My friend Scott McGaha wrote today’s WMD. It really spoke to me and I hope it speaks to you.
“He is not here; He has risen” Matthew 28:6
The Lord truly does work in mysterious ways. I honestly think with me it’s when I’m at my weakest physically, which usually includes the mental and emotional sides as well. The last few weeks have been exhausting, but rewarding, and I thank God for them. The last few years have been devastating, and honestly, I’ve blamed God for them. I’ve been hurt, bitter, angry, sad and perpetually heartbroken. And I thought, not really so much that God could fix it, which He certainly could have, but that God should have, and I was wrong.
So, here I am, after 10 pm on Saturday night, after I worked the past 6 days for the 3rd straight week, then spent another few hours mowing grass, just dying to devour some food and get some sleep, and I heard God speak what I’m about to share. And what I knew was, if I didn’t put it down, it would probably be gone from memory tomorrow. I think God just wants to know how bad do we really want more of Him sometimes, and tonight, pretty bad.
Last Sunday as I was driving to church, I heard a song that was new to me called “Reason To Praise” by Cory Asbury and Bethel Music featuring Naomi Raine, and it touched me deeply.

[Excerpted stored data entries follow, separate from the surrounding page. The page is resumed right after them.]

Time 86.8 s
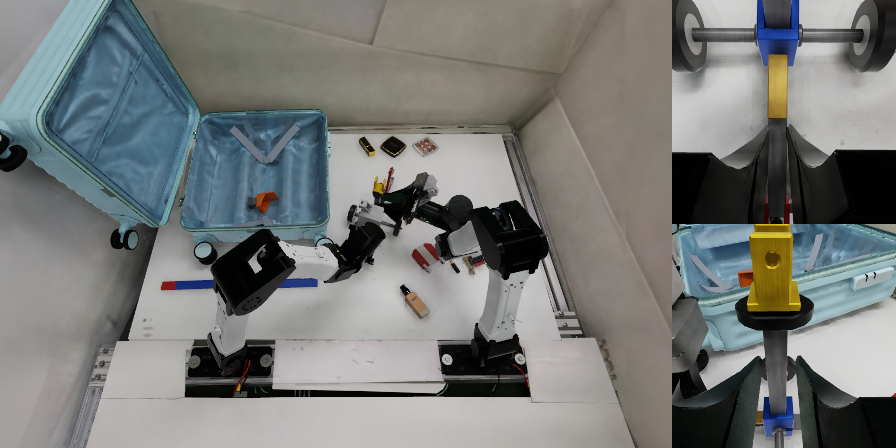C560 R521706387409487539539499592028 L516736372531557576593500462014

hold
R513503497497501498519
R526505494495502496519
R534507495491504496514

After figuring out what the song was and who sang it, I’ve listened to it many times this past week. And tonight God spoke to my heart through the song as I had it playing.
Let’s just say the last several years, I’ve seen, spoken to and spent much less time with my sons than I would have ever wanted, and it has many, many times crushed me emotionally, physically and yes, spiritually. But in the last few months, my heart and mind have started to see the situation differently. And in the process of learning Eucharisteo and having a constant attitude of thankfulness, it has challenged me to trust God more and more in ways I had not considered. That perhaps “all things working together for the good” didn’t necessarily mean I would personally reap the benefits. And now God has guided me to a place where I realize He is telling me that where I’ve been stuck and staying at, He isn’t there.
Where I’ve been, and I’m sure some of you have also been, is stuck in the grieving phase. You’re stuck at the tomb. Trust me, I’ve been right there with you. You may be grieving a literal death, and I want you to know I am deeply sorry for your loss. But for others like me, we’re grieving what we lost. For me, it was time with my boys. Watching them grow into manhood and helping guide and shape them as they became men. It has broken my heart over and over and there has been this void within my heart that was their place. And I have gone through the grieving process over and over, and honestly I’ve been very, very angry with God.
For some of you it’s been a relationship of some sort, be it a marriage, friendship, etc. Something happened, that person moved on, and you’re deeply hurt. Believe me, I know your pain. I’ve sat at that tomb and wished for one more text or call that sadly never came. Or maybe it’s a job or career. For some it might be unfulfilled potential. For others it’s just the opportunity that got away. The chance. The possibility.
Whether you wanted this or not, this is the hand we’ve been dealt. And if you’re like me, you’ve been stuck outside the tomb or grave of what could have or might have been. In my case, off and on for years. And here’s what God spoke to my heart on Saturday night: I’m not there. Stop sitting by the tomb. Stop hanging out in the graveyards. What’s gone is gone. Jesus is a risen savior!! The lines in the song say this: “out of the grave bursts a revival no tomb can contain” and “When you come around … stones just start rolling away.”
For someone out there, along with myself, it’s time to stop mourning what is now gone. God might have a better job waiting for you if you’ll just start looking. He might have a better marriage for you, if you’ll stop mourning the one that’s been dead for far too many years. I promise you the better life isn’t going to be found in a place of dead things. God doesn’t live amongst the dead, that’s where the demons were hanging out (see Mark 5).
If you want to see miracles, go where Jesus is. He might resurrect your relationships, your career, etc, but, He might have something even better in store for you. He usually does.